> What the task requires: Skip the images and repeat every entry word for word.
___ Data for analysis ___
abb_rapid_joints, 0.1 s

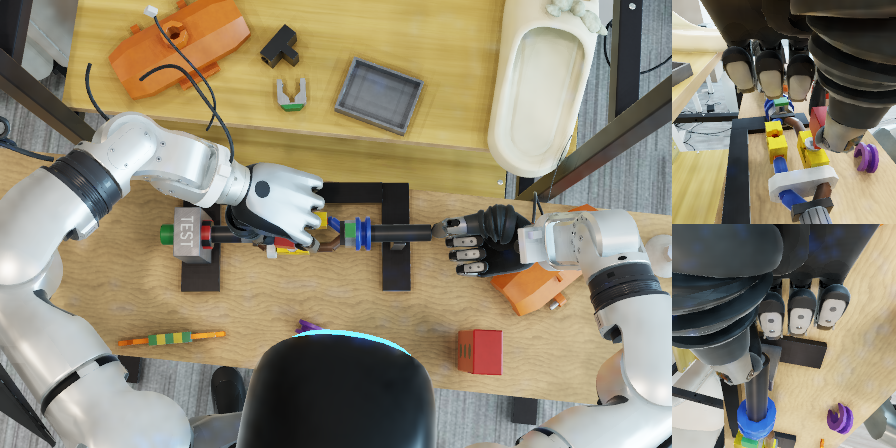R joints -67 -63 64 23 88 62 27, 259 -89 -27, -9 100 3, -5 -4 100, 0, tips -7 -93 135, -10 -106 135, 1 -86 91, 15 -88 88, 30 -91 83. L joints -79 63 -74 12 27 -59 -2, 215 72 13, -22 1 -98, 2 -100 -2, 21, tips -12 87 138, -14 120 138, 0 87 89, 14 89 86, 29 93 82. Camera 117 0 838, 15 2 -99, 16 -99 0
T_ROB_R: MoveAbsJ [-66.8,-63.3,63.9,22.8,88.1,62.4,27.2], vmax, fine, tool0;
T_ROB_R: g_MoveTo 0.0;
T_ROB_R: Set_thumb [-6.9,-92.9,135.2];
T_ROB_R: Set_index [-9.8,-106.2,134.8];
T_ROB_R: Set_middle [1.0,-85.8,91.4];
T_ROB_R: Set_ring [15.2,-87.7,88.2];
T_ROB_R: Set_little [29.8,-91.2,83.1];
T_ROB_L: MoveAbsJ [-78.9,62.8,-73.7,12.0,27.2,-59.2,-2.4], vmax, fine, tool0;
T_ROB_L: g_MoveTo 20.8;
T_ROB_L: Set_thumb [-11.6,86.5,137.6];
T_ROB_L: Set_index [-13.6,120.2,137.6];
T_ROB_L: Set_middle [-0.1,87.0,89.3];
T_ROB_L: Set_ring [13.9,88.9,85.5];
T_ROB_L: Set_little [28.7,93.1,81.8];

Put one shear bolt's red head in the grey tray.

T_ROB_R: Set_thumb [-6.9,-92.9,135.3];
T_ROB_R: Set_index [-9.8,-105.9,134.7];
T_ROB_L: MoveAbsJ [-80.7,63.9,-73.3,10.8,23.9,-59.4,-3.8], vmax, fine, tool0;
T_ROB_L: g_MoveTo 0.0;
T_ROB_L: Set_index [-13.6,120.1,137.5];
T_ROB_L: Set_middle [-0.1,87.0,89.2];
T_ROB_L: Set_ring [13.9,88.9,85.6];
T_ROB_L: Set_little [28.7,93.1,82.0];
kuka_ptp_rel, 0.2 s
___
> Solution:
abb_rapid_joints, 0.1 s

R joints -67 -63 64 23 88 62 27, 259 -89 -27, -9 100 3, -5 -4 100, 0, tips -7 -93 135, -10 -106 135, 1 -86 91, 15 -88 88, 30 -91 83. L joints -79 63 -74 12 27 -59 -2, 215 72 13, -22 1 -98, 2 -100 -2, 21, tips -12 87 138, -14 120 138, 0 87 89, 14 89 86, 29 93 82. Camera 117 0 838, 15 2 -99, 16 -99 0
T_ROB_R: MoveAbsJ [-66.8,-63.3,63.9,22.8,88.1,62.4,27.2], vmax, fine, tool0;
T_ROB_R: g_MoveTo 0.0;
T_ROB_R: Set_thumb [-6.9,-92.9,135.2];
T_ROB_R: Set_index [-9.8,-106.2,134.8];
T_ROB_R: Set_middle [1.0,-85.8,91.4];
T_ROB_R: Set_ring [15.2,-87.7,88.2];
T_ROB_R: Set_little [29.8,-91.2,83.1];
T_ROB_L: MoveAbsJ [-78.9,62.8,-73.7,12.0,27.2,-59.2,-2.4], vmax, fine, tool0;
T_ROB_L: g_MoveTo 20.8;
T_ROB_L: Set_thumb [-11.6,86.5,137.6];
T_ROB_L: Set_index [-13.6,120.2,137.6];
T_ROB_L: Set_middle [-0.1,87.0,89.3];
T_ROB_L: Set_ring [13.9,88.9,85.5];
T_ROB_L: Set_little [28.7,93.1,81.8];

Put one shear bolt's red head in the grey tray.

T_ROB_R: Set_thumb [-6.9,-92.9,135.3];
T_ROB_R: Set_index [-9.8,-105.9,134.7];
T_ROB_L: MoveAbsJ [-80.7,63.9,-73.3,10.8,23.9,-59.4,-3.8], vmax, fine, tool0;
T_ROB_L: g_MoveTo 0.0;
T_ROB_L: Set_index [-13.6,120.1,137.5];
T_ROB_L: Set_middle [-0.1,87.0,89.2];
T_ROB_L: Set_ring [13.9,88.9,85.6];
T_ROB_L: Set_little [28.7,93.1,82.0];
kuka_ptp_rel, 0.2 s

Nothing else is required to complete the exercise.